Stabilized macroscopic quantum states are useful not only for quantum information processing applications, but also for fundamental explorations, especially concerning how macroscopic a quantum state can be in the presence of unavoidable decohering environments. As with the above-mentioned quantum-classical correspondence investigations, the Wigner function has served as a useful tool in addressing the generation and detection of nonclassical states of bosonic, single as well as few mode quantum systems. A range of investigations have been carried out involving optical bimbard10 ; yoshikawa13 , microwave cavity deleglise08 and superconducting circuit systems hofheinz09 ; wang09 ; mallet11 ; eichler11 ; eichler12 ; shalibo12 ; shalibo13 ; kirchmair13 ; vlastakis13 ; wang16 , as well as nanomechanical systems katz08 ; rips12 ; nation13 ; rips14 ; vanner15 ; abdi16 .

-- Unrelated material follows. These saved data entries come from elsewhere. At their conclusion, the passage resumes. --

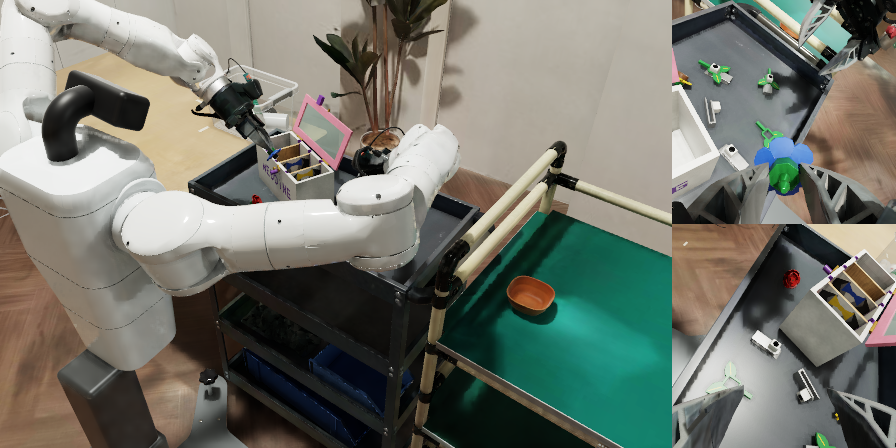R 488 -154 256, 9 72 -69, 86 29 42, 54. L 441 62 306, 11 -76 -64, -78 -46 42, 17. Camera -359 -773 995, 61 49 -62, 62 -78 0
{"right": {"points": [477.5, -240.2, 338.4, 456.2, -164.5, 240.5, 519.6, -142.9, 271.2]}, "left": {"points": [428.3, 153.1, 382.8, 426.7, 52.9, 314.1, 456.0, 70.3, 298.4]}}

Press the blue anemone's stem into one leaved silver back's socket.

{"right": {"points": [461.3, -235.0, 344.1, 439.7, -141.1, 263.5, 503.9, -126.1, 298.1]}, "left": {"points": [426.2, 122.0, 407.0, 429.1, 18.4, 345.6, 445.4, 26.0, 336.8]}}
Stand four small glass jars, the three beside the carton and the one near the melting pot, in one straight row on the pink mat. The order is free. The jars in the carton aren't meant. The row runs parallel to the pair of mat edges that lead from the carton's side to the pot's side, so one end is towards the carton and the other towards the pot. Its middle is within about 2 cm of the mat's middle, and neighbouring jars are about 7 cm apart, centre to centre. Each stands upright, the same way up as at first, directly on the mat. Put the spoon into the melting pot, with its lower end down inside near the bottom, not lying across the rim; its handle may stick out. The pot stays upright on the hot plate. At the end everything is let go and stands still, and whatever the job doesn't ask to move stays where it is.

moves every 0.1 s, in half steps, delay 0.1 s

Approaches to stabilizing quantum states involve measurement feedback to control the quantum system dynamics joana16 , as well as so-called autonomous methods that do not require measurement feedback control. The latter typically involve ‘reservoir engineering’, where the effective system-environment interaction is tailored in such a way as to evolve the system into a quantum state as well as to protect the state from the decohering effects of the environment poyatos96 ; sarlette11 ; rips12 ; lin13 ; shankar13 ; Roy15 ; leghtas15 ; touzard18 .
Another approach to autonomously generating quantum states exploits the nonlinearities in the closed bosonic mode system dynamics—equivalently anharmonicities in the system Hamiltonian. The presence of anharmonicities can cause initial Gaussian states with associated positive Wigner functions to evolve into nonclassical states with associated negative valued Wigner functions (see, e.g., Ref. katz08, ). In terms of the quantum Fokker-Planck dynamical equations for the Wigner function, the root cause of such evolution is the presence of a third or higher order position derivative term involving the system potential energy. Only when the potential energy is anharmonic is this term present and without this term, the Wigner function dynamical equation coincides with the classical Fokker-Planck equation.

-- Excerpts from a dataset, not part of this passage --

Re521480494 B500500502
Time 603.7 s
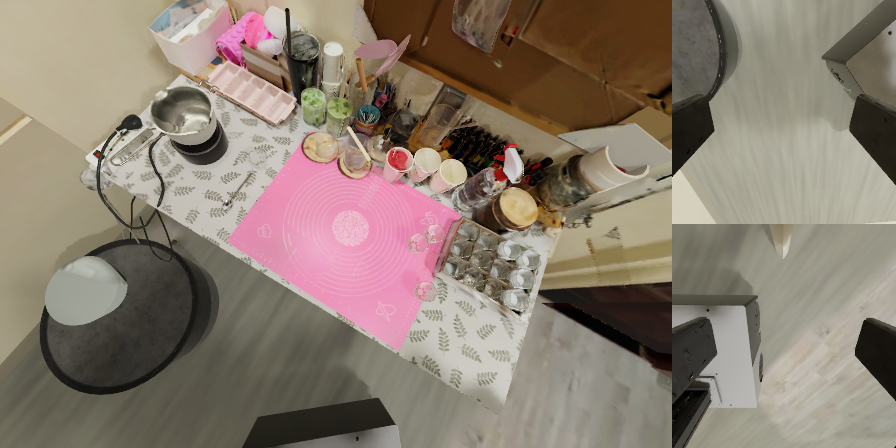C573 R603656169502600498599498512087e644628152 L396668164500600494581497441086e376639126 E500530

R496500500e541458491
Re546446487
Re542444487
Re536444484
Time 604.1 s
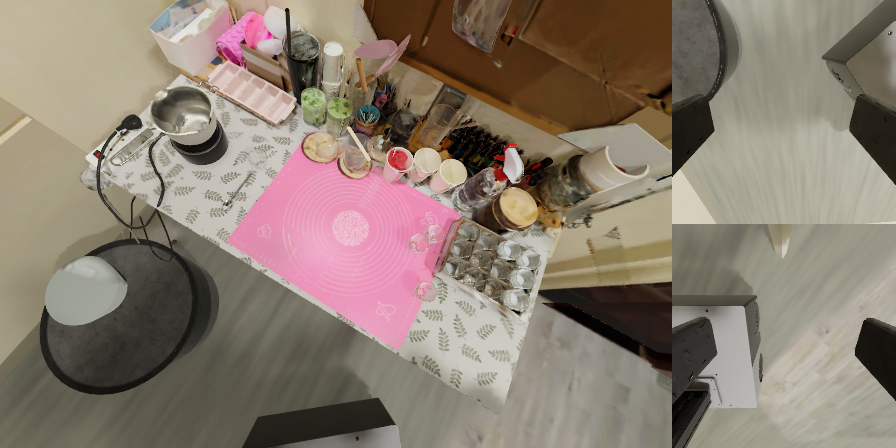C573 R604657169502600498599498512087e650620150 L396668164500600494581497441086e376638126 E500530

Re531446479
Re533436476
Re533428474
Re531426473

For example, in the case of the driven, damped Duffing oscillator with anharmonicity and in the regime of bistable large and small amplitude oscillatory solutions for the classical dynamics, an initial coherent state will transiently evolve into a Schrödinger cat-like state where the Wigner function displays a sequence of alternating negative and positive regions in between the corresponding large and small amplitude positive Wigner function peaks katz08 . And in a classically chaotic regime, an initial coherent state will spread out in phase space, exhibiting a complex interference pattern of positive and sub- (i.e., sub-Planckian) scale negative Wigner function regions habib98 . However, depending on the environment temperature, such non-classical features will typically diffuse away for the usual device system-environment couplings, leaving a long time steady state that is closely approximated by the corresponding classical system Fokker-Planck equation.

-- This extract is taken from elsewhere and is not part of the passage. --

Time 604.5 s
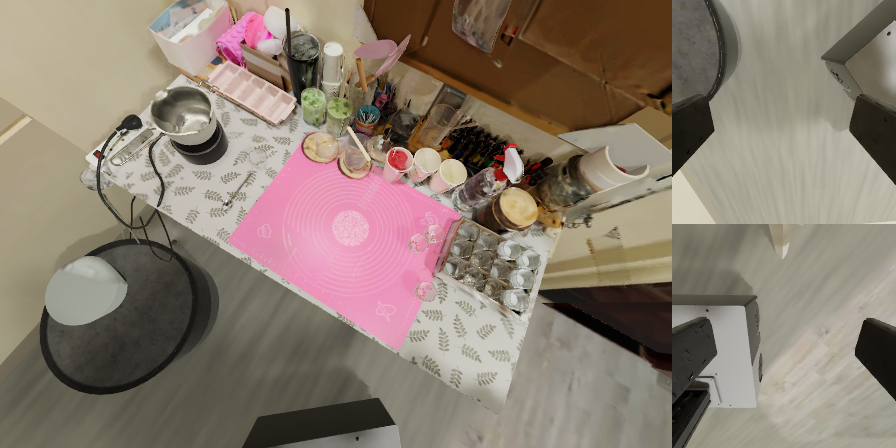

Nevertheless, the question is still largely unresolved as to whether it might be possible to stabilize quantum states of a single mode bosonic system largely through its anharmonicities alone. In particular, for certain anharmonicity types and drives (whether externally or internally generated by the system dynamics), we may be able to prepare and maintain quantum states with significant associated negative Wigner function regions, despite the counteracting decoherence effects of environmental noise. Recent relevant developments in superconducting microwave resonator (as well as coupled nanomechanical resonator) circuits involving embedded Josephson junction elements provide strong motivation for pursuing this question chen11 ; blencowe12 ; armour13 ; gramich13 ; chen14 ; rimberg14 ; armour15 ; souquet16 ; dambach16 ; the Josephson junctions can induce strong effective anharmonicities in the microwave mode Hamiltonian, as well as internally generated drive tones through the ac-Josephson effect. One consequence is lasing-like behavior chen14 , with the continuous, stimulated emission of amplitude-squeezed microwaves with large average photon number armour13 .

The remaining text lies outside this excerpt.